Notably, open-source VLMs consistently underperform even text-only LLMs with OCR, highlighting integration limitations with Korean-language OCR tools.
5. Linguistic, Cultural, and Multimodal Challenges
KoNET exposes substantial limitations in AI models, particularly in the context of Korean language and cultural content:
- OCR Failures: Off-the-shelf OCR tools frequently misinterpret Hangul or specialized fonts, especially in diagrams or formatted tables, undermining the performance of end-to-end VLMs not explicitly trained on Korean script.
- Cultural Context Deficiency: Items assessing deep cultural or historical knowledge (e.g., Joseon-era literature) pose significant obstacles to models lacking Korea-specific pretraining or fine-tuning.

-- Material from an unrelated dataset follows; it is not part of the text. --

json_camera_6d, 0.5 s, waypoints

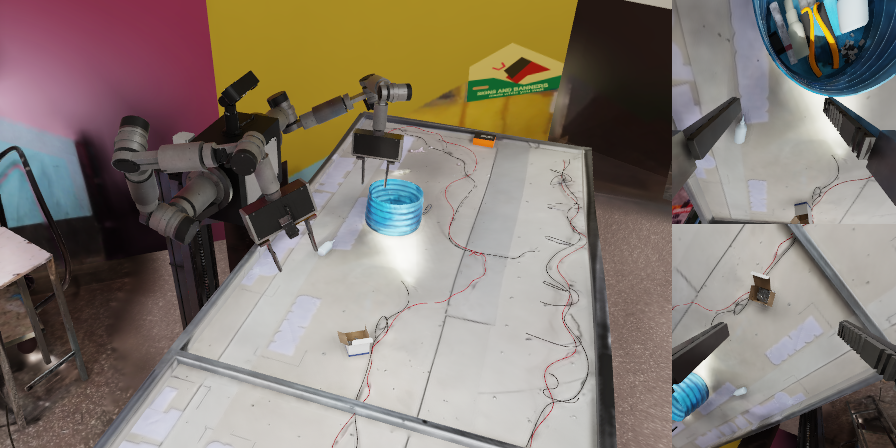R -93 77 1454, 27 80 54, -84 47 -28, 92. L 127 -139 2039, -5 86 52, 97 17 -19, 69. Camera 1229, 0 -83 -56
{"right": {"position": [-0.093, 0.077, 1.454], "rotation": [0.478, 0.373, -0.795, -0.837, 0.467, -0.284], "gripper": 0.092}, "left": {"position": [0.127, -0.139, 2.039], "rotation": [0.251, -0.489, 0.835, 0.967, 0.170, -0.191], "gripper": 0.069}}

- Educational-Level Progression: Each step higher in educational stage correlates with a 5–10% accuracy drop (elementary-to-middle and middle-to-high), but a pronounced 25–30% drop at the transition to KoCSAT for open-source and ~20% for closed-source models.

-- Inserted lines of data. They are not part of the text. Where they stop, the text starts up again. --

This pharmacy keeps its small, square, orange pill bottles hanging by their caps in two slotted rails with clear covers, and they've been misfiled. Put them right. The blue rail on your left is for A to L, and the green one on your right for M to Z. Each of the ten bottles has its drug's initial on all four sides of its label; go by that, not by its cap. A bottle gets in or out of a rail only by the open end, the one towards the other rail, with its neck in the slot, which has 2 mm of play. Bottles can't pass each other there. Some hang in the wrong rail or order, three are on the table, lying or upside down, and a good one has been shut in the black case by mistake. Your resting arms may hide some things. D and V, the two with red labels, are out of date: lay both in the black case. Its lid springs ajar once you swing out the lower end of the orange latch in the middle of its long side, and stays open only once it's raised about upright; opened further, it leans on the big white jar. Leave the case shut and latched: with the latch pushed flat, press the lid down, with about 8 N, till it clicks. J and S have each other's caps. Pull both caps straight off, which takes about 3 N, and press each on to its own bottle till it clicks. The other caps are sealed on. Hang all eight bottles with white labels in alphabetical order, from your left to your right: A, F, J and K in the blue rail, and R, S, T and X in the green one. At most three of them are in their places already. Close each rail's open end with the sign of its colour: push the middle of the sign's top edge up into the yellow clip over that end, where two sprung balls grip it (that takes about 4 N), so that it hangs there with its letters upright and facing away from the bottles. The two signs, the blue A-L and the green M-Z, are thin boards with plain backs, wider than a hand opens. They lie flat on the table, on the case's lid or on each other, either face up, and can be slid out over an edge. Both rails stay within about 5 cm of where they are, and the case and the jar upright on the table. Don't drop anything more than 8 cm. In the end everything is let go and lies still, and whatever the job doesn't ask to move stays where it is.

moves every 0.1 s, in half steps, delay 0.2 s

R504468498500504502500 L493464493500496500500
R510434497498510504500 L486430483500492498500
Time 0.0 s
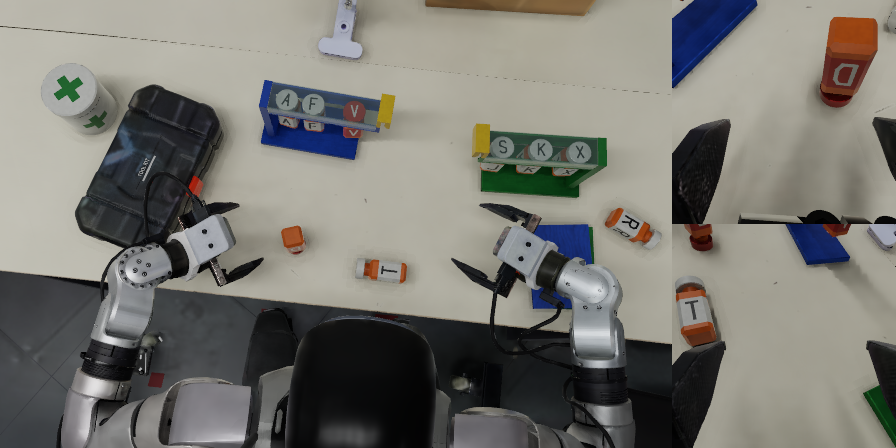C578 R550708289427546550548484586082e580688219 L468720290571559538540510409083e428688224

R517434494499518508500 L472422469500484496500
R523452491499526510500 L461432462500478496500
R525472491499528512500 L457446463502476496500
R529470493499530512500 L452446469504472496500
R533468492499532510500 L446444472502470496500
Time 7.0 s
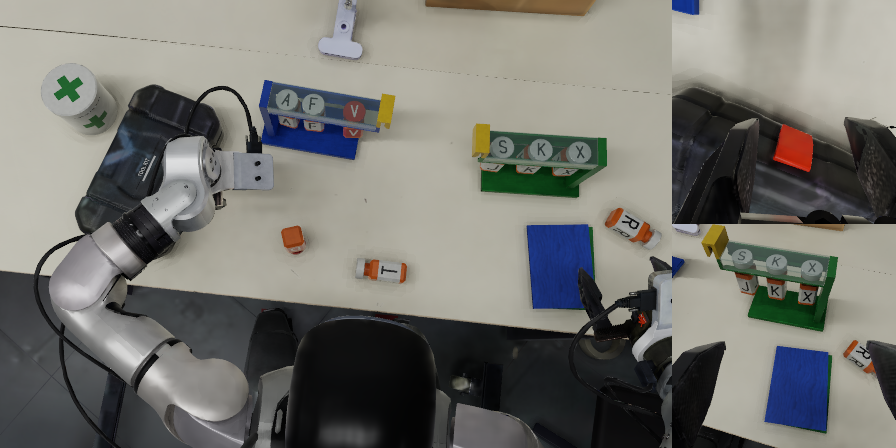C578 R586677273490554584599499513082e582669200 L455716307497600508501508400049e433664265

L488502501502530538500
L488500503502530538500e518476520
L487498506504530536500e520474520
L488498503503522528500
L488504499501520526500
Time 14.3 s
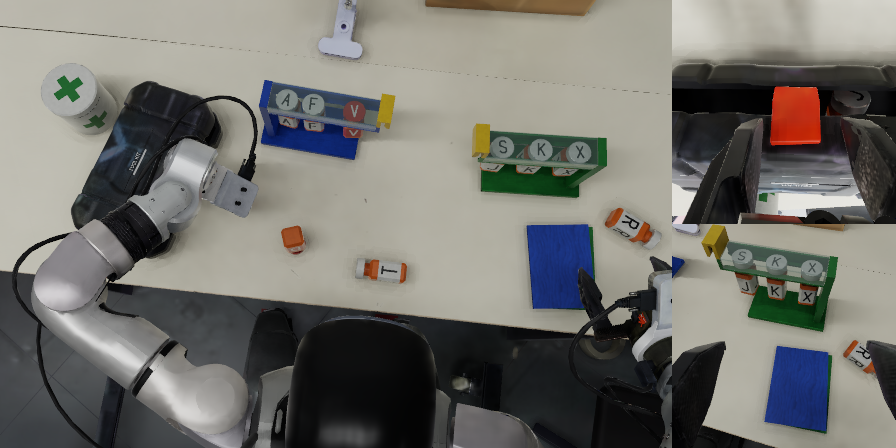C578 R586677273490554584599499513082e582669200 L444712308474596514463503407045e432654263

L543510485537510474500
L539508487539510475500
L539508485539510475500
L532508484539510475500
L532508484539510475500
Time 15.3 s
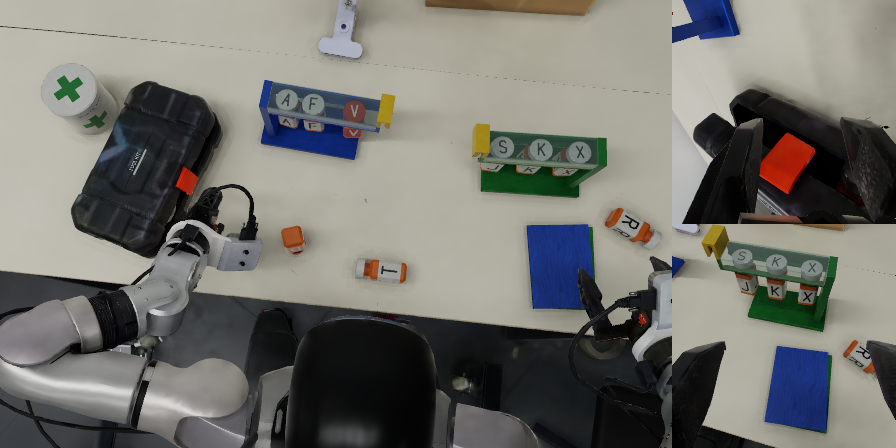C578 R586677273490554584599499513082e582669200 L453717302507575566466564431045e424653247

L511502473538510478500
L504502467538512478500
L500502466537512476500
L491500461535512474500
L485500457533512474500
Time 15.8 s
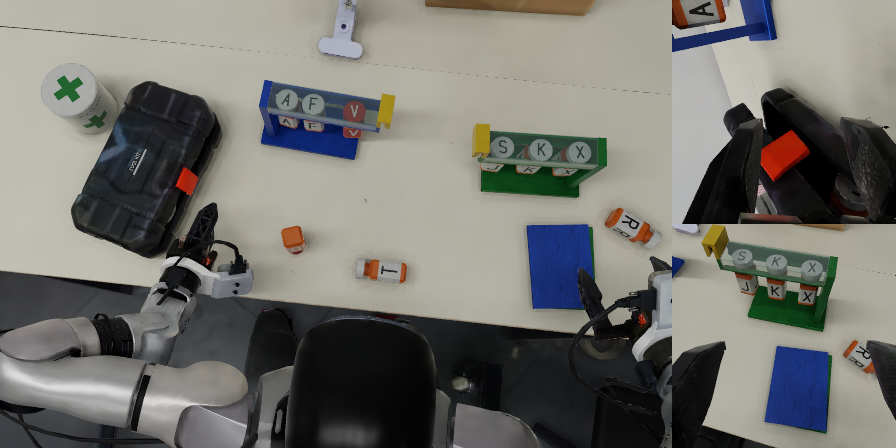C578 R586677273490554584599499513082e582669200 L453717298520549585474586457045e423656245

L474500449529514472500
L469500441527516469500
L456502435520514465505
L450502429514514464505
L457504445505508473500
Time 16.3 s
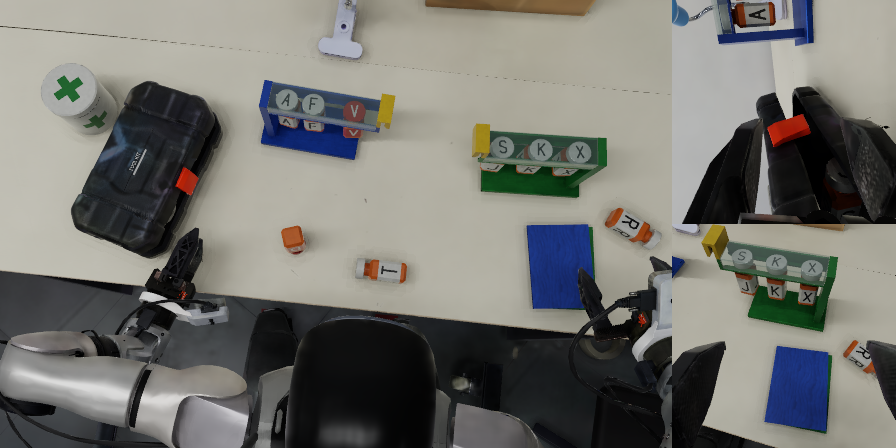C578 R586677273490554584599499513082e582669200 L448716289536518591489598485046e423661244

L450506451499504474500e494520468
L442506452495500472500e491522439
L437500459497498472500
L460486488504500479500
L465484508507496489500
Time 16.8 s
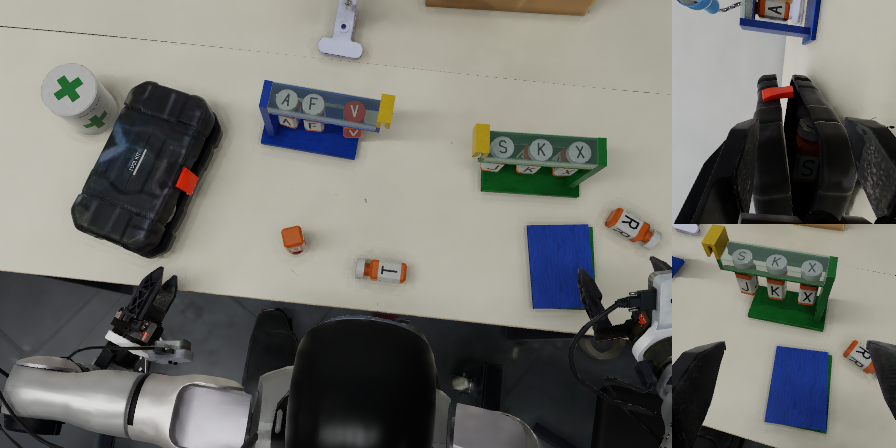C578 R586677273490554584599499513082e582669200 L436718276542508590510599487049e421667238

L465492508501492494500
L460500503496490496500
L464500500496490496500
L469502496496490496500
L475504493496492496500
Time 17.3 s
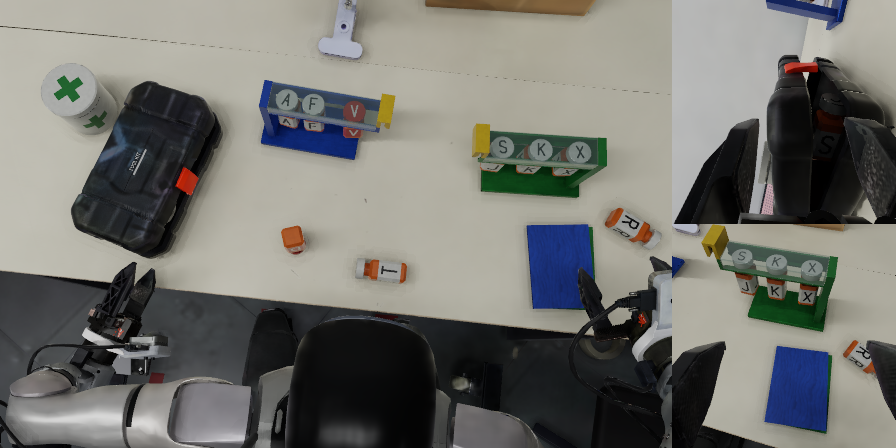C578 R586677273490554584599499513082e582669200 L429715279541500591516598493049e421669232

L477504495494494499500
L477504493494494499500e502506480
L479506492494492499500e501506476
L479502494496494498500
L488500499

A plausible implication is that curriculum alignment and exposure to culturally contextual material are critical factors in bridging these gaps.
6. Benchmark Differentiators and Cross-Language Comparisons
Relative to English-centric multimodal benchmarks (e.g., ScienceQA, MathVista), KoNET introduces two major differentiators:
- Difficulty/Calibration Data: Per-item official difficulty and human error rates, uniquely enabling fine-grained calibration of model performance against student populations.
- Language and Script Complexity: While state-of-the-art English MLLMs achieve ∼50–60% on comparable math/diagram tasks, their accuracy on KoNET’s Korean items is 20–30% lower in the absence of dedicated Korean-specific adaptation.
This suggests that cross-lingual model transfer remains fragile for multimodal reasoning, reinforcing the importance of diverse linguistic coverage in benchmark design (Park et al., 21 Feb 2025).
7. Recommendations and Prospects for Extension
Key technical recommendations and forward-looking extensions for KoNET include:
- Korean OCR Integration: Fine-tune vision encoders specifically on Hangul-rich documents to boost robustness of OCR-dependent processing pipelines.
- Curriculum-Aware Fine-Tuning: Pretrain or fine-tune generative models on question pools and passages sourced directly from KICE to improve both factual and contextual comprehension, particularly for historical and cultural items.
- Augmentation with Rationales: Expand the benchmark to include human-annotated rationales and short-answer (subjective) response formats, allowing in-depth evaluation of chain-of-thought (CoT) fidelity.
- Regular Updates: Refresh the benchmark annually via the open-source builder, capturing the latest test cohorts and minimizing distributional shift or contamination.
- Leaderboard Infrastructure: Develop a public leaderboard to track progress of open-source and commercial models on Korean multimodal tasks, incentivizing further research in this domain.
By providing a systematically curated, difficulty-calibrated, human-anchored, and reproducible framework, KoNET establishes a rigorous standard for benchmarking the multilingual, cultural, and multimodal reasoning capabilities of next-generation AI systems (Park et al., 21 Feb 2025).